Она утомленно закрыла глаза, забыв о присутствии мужа, потому что видения, о которых она говорила, снова обступили ее. Сладкий аромат жимолости уносил ее мысли в прошлое, она была уже не в душной, тесной комнате, а снова дома, на отцовской ферме. Она видела низенькие, выбеленные известкой домики, усадьбу, скотный двор и длинный, чистый хлев, с трех сторон примыкавший к чистому двору. Вот и отец пришел с охоты с зайцем и связкой фазанов в руке.

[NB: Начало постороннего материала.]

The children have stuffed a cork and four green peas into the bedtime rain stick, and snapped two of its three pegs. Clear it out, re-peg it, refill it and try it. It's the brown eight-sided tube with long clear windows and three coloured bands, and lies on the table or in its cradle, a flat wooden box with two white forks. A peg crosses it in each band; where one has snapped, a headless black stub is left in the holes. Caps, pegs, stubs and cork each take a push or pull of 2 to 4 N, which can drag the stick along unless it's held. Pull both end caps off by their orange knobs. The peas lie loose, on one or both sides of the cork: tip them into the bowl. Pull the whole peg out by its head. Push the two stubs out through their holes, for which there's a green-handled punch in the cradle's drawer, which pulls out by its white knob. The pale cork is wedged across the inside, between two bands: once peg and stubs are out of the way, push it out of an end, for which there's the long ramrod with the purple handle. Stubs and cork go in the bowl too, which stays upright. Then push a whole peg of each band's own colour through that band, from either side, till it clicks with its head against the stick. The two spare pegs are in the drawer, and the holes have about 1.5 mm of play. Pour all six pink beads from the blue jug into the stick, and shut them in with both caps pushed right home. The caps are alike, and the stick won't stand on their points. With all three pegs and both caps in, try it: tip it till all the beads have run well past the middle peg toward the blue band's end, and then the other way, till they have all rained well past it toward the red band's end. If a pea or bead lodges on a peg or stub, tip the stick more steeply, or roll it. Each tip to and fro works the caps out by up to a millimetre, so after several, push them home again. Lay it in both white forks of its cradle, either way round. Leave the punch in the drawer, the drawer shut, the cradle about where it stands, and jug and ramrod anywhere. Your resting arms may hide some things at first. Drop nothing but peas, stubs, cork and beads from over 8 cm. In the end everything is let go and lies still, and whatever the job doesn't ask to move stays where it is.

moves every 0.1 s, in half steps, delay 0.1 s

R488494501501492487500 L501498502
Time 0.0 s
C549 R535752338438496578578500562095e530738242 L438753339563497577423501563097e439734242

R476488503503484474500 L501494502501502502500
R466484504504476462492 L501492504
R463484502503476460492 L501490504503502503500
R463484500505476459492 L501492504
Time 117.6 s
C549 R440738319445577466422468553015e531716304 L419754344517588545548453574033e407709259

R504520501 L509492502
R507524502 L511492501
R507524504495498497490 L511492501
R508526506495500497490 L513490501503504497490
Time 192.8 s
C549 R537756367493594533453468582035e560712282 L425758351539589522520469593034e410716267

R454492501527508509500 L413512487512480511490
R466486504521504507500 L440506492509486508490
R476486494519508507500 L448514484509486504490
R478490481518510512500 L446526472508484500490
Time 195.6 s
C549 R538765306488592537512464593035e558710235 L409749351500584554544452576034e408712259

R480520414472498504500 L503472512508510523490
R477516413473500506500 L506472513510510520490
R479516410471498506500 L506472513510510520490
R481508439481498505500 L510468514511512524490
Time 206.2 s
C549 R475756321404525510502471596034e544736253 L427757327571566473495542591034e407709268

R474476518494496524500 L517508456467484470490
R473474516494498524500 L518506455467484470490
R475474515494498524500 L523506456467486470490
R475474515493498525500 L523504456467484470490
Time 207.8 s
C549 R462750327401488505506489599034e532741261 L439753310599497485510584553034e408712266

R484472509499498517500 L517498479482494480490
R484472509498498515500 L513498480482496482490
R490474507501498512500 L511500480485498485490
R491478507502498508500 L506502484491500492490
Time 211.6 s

Она гладила мертвых птиц, восхищалась их мягким, нарядным оперением.
— Они такие же жирненькие, как ты, — крикнул ей отец со своей широкой, ласковой улыбкой, — но далеко не такие красивые!
Тогда ее никто не называл «неряхой», никто не насмехался над ее фигурой.
Вот она помогает матери сбивать масло, наблюдая, как густо-желтая масса возникает в белом молоке, словно островок раннего первоцвета на покрытой снегом поляне.
— Не так быстро, Маргарет, дорогая, — ласково журила ее мать. — Этак и руку себе можно вывихнуть!
Да, тогда она не была лентяйкой, и никто не называл ее «косолапой».
Счастливые мечты унесли ее в деревню, она снова отдыхала на душистом сене, слышала, как стучали копытами лошади в стойлах, прижималась щекой к гладкому боку своей любимой телки. Она даже имя телки вспомнила. «Розабелла», — так она сама окрестила ее. «Что это за имя для коровы? — стыдила ее Белла, служанка, ходившая за коровами. — Назвала бы ее уже лучше в честь меня Беллой!»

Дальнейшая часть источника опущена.